Eddie groaned, his head dropping down between his hunched shoulder blades. "Christ, please don't. Spare us both your humiliation."

"We divorced because we drifted apart," Sam argued. He realized that despite his best efforts to keep things superficial between himself and Eddie, his youngest brother had succeeded in worming his way into Sam's personal life anyway. "Believe me, I won't make the same mistakes this time. I've spent a lot of time thinking about Tri…I've thought a lot about it. I know that I fucked things up in the past. I didn't appreciate what we had until it was gone. Now that we've both achieved success in our careers apart from one another, I'm hopeful we'll be able to pick back up where we left off."

"Fuck, you are too much sometimes," Eddie said. Then he laughed and grabbed a hold of his drink, spinning on the barstool to face Sam fully. "Listen, don't you ever wonder how Trinity and I got to be such good friends? It's because she used to call me all the time, sometimes in the middle of the night, when you guys were still married. Do you want to know what our main topic of conversation was?"

"No," Sam replied, knowing the answer was probably unavoidable at this point.

"We talked about you, Sam. Specifically you and your career, and the happy marriage you were sharing with it while your bride was calling me to cry on my proverbial shoulder.
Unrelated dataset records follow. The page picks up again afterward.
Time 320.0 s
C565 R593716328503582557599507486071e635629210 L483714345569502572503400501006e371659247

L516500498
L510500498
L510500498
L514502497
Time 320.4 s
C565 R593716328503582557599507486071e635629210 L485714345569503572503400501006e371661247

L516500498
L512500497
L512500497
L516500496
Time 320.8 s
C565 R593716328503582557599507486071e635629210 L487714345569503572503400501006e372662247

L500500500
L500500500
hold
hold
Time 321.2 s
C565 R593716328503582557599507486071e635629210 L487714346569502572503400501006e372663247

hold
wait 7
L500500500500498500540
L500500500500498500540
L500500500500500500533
Case in point: I was the first person Trini called when she had to take the cat to the vet and put her down without you. You were supposed to be home early that night, but you got pulled into a meeting you claimed you couldn't get out of. You were unreachable."

"Cat? What cat?" Sam stared at Eddie for a long moment, trying to gauge whether or not his brother was pulling his leg. What did he have to gain from lying about a pet?
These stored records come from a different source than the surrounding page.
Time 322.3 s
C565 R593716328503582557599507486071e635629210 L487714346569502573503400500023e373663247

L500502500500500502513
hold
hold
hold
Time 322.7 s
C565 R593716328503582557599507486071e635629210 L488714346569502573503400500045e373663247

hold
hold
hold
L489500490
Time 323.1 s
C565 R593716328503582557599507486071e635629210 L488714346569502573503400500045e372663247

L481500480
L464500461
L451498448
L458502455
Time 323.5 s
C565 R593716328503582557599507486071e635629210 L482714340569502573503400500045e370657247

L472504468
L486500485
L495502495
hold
Eddie returned his stare incredulously. "Are you kidding me? The cat! Your cat!"

"Trinity and I never had a cat."

"It was the stray Trinity found in the alleyway behind the agency! She brought it back home with her! You resisted initially, but eventually caved and agreed to let her keep it. Are you seriously telling me you don't remember your own pet?"

The memory was fuzzy to Sam, but he thought he recalled something orange and vaguely feline-shaped. "Trinity has a big heart," he said finally. "But I think you're exaggerating. There's no way the death of a cat was enough to dissolve our marriage."

Eddie heaved a heavy sigh and picked up his drink. "Trini's right. You're a total lost cause."

Sam almost spat up his water. "Trinity said that?" he demanded. "When?"

Eddie smiled sadly and shook his head. "I'm afraid I'm not available to discuss anything other than the onboarding at the moment. Oh, is that the check?" he asked as the female bartender returned to slip him a piece of paper. She sashayed away, and Eddie held up the receipt to look. "Nope. Something better." He grinned and presented the handwritten digits for Sam's inspection. "Her number. Looks like you're the only one going home alone tonight, brother."

Eddie downed the remainder of his drink, slapped Sam on the back, and strolled off down the bar. As always, he left a sticky mess behind him for someone else to clean up.

Sam stared at his water, and tried not to think how out of place, and completely inadequate, it really was.